Preoperative diagnosis of the histopathology of parotid tumors is clinically important for surgery and predicting prognosis. It is still difficult to diagnose parotid tumors preoperatively, however. Fine-needle aspiration cytology, a common diagnostic method used for parotid gland tumors, however, reveals low accuracy and sensitivity, especially for benign lesions.19 As for pleomorphic adenoma, prolonged delay can lead to malignant change. In a case of malignant mass, total parotidectomy should be performed without delay.20 In Warthin's tumors, enucleation should be performed when the diagnosis is revealed preoperatively.21
Warthin's tumor has been known as the second most common benign tumor of the parotid gland after pleomorphic adenoma. It occurs usually in middle-aged and older men in the parotid gland, involving the inferior pole of the gland.22 Warthin's tumor shows multicentric occurrence. The mass reveals well-defined margins with a variable number of cysts filled with mucous fluid. The tumor occasionally contains focal hemorrhage and necrosis.
MR imaging can clearly show the morphology of parotid gland tumor. However, it has been known that MR imaging alone is difficult to differentiate benign and malignant tumors, and that a pathologic diagnosis by MR imaging is beyond the diagnosis.23 Thus, dynamic contrast-enhanced and diffusion-weighted imaging methods has been studied for differentiate salivary gland tumors.24 The cellular components containing proteinous microcystic cysts with foamy cells, red cells, and neutrophils were recognized as hyperintensity foci on T1-weighted images and hypointense areas on T2-weighted images. Warthin tumor showed early enhancement and a high washout ratio on dynamic contrast-enhanced images. On DWI and the ADC map images, diffusion restriction of Warthin's tumors has been known as significantly lower than that of malignant tumors, especially in the case of high epithelial and lymphoid stroma with microscopic slitlike cysts filled with proteinous fluid.25 In case of large cysts showing freely movable fluid, there was no diffusion restriction.
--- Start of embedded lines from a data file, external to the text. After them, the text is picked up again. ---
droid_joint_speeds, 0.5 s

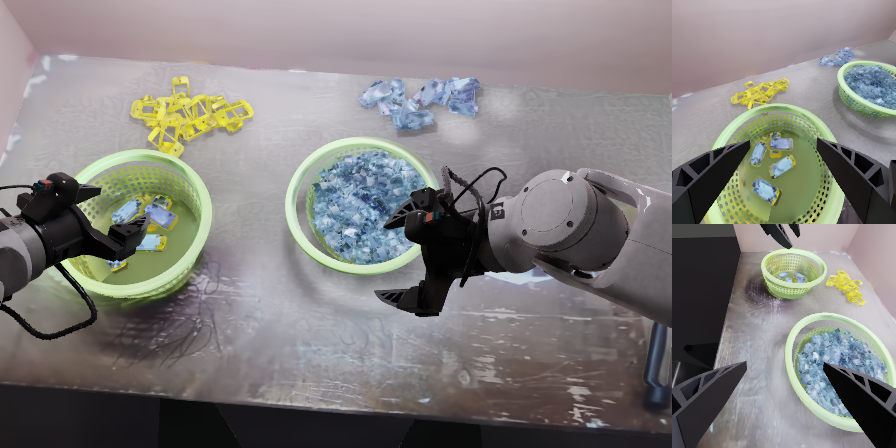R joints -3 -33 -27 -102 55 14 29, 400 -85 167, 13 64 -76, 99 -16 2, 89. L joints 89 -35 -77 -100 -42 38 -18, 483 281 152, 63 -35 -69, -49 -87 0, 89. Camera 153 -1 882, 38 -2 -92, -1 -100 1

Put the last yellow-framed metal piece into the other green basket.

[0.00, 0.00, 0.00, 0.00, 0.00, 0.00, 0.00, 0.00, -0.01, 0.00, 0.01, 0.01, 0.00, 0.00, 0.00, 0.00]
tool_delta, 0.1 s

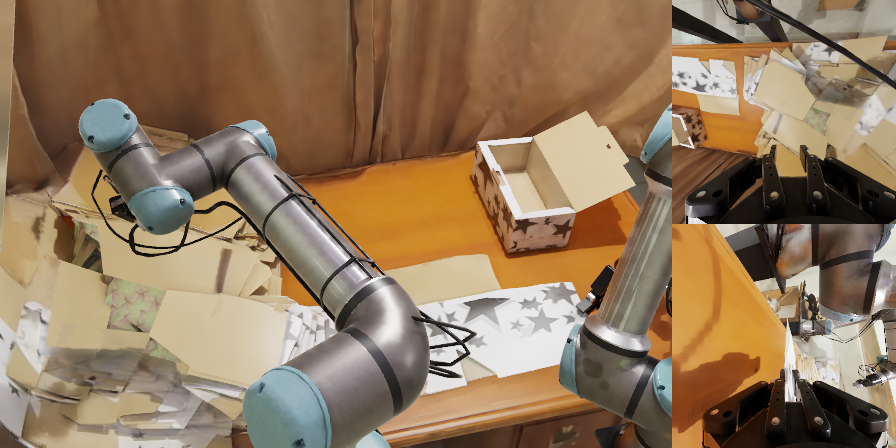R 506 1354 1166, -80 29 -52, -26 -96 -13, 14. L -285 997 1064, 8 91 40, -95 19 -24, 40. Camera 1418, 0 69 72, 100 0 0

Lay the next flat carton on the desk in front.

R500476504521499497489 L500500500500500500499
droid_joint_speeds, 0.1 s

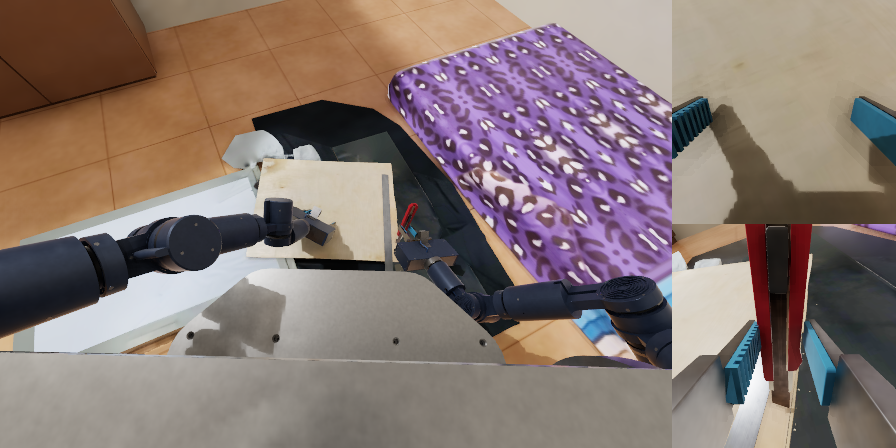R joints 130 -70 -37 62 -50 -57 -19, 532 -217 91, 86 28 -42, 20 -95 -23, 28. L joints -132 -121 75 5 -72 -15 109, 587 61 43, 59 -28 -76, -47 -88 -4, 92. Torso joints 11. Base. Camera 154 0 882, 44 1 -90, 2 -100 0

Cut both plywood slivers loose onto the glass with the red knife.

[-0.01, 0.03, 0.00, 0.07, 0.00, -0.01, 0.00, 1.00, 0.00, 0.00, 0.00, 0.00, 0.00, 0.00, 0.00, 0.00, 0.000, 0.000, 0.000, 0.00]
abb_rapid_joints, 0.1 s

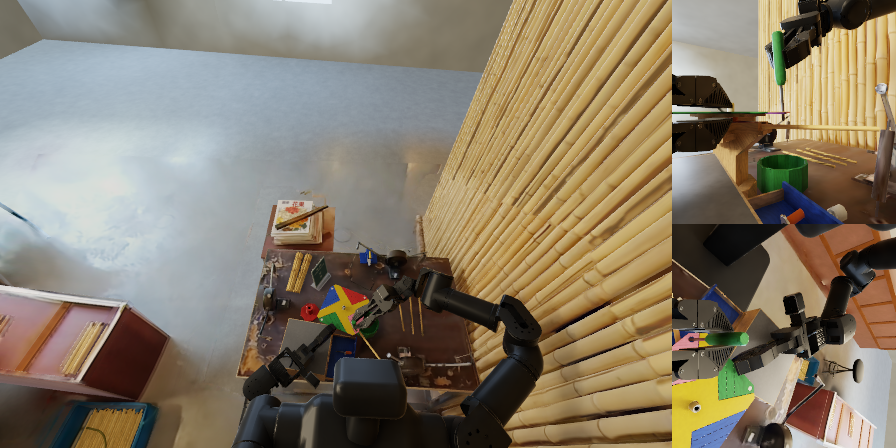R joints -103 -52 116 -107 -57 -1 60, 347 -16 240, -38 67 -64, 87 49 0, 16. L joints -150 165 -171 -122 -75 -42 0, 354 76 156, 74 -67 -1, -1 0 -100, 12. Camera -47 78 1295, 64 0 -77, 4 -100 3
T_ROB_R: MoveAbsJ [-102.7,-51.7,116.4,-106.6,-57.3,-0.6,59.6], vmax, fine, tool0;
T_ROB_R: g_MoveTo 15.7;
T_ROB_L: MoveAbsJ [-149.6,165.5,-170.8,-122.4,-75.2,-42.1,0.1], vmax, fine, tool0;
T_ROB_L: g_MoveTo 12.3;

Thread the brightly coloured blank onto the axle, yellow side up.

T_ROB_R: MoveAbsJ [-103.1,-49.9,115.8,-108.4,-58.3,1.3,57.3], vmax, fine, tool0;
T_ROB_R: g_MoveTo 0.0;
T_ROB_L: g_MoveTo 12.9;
Highly viscosous contents, such as dense proteinous secretions, show lower ADC values than those of serous fluid.26
Our study has some limitations. First, the number of patients recruited was relatively small as was the number of types of parotid gland tumors included. We suggest a further large-scale study be conducted to confirm our findings. Second, we used a commercially available workstation (using Syngo.Via, Siemens Healthcare) for leakage correction. T2*-weighted acquisitions obtained by DSC perfusion MR imaging commonly have significant T1 sensitivity, and as such any contrast leakage produces artifactual elevations in the signal time course curve. Different approaches have been proposed to reduce the error introduced by contrast agent extravasation, these include, the use of preload-correction, double-echo acquisition, parametric modeling of dynamic response, and T1- and T2*-dominant extravasation correction.2728 In particular, for extracranial tumors, severe leakage of contrast agent means that perfusion imaging evaluations depend on the imaging and data processing methods used. In the present study, CBV maps were not obtained due to incomplete correction of contrast medium leakage. Further studies are required to avoid artifactually low calculation of blood volume of the tumor due to contrast leakage. Third, because ASL and dynamic contrast-enhanced MR imaging were not performed, we could not compare the diagnostic accuracies of ASL, dynamic contrast-enhanced MR imaging, and DSC perfusion MR imaging. Fourth, no intra- or inter-observer kappa statistics were obtained due to the sizes of individual categories. Fifth, accurate comparisons with the findings of Razek et al.1011 were not possible because of the different conditions used.
In conclusion, Warthin's tumor tended to have higher DSC% values than malignant parotid tumors, however, was not statistically different from malignant tumors on DSC MR imaging. In conclusion, DSC MR imaging seems to be difficult to differentiate of Warthin's tumor and malignant tumors in the parotid gland.

Figures and Tables

Fig. 1

59-year-old man with Warhin's tumor.

(A) Dynamic susceptibility contrast (DSC) perfusion MR image with region-of-interest (ROI) localization. Axial susceptibility perfusion weighted MR image shows the ROI is drawn by hand around the margin of the solid component of the parotid tumor. (B) DSC% from time-signal intensity curve of the tumor was 90.36%.
kmj-34-38-g001
Fig. 2

53-year-old woman with adenocarcinoma.

(A) Dynamic susceptibility contrast (DSC) perfusion MR image with region-of-interest localization.
(B) DSC% from time-signal intensity curve of the tumor was 83.38%.
kmj-34-38-g002
Fig. 3

Box and whisker plots showing quantitative measurements of %DSC of Warthin's tumor and malignant tumors. %DSC was higher in Warthin's tumor (76.11 ± 20.29) than malignant tumors (62.82 ± 12.03). However, there was no significant difference between Warthin's tumor and malignant tumors (P = 0.437).

kmj-34-38-g003

ACKNOWLEDGMENT

This work was supported by a 2-year Research Grant of Pusan National University.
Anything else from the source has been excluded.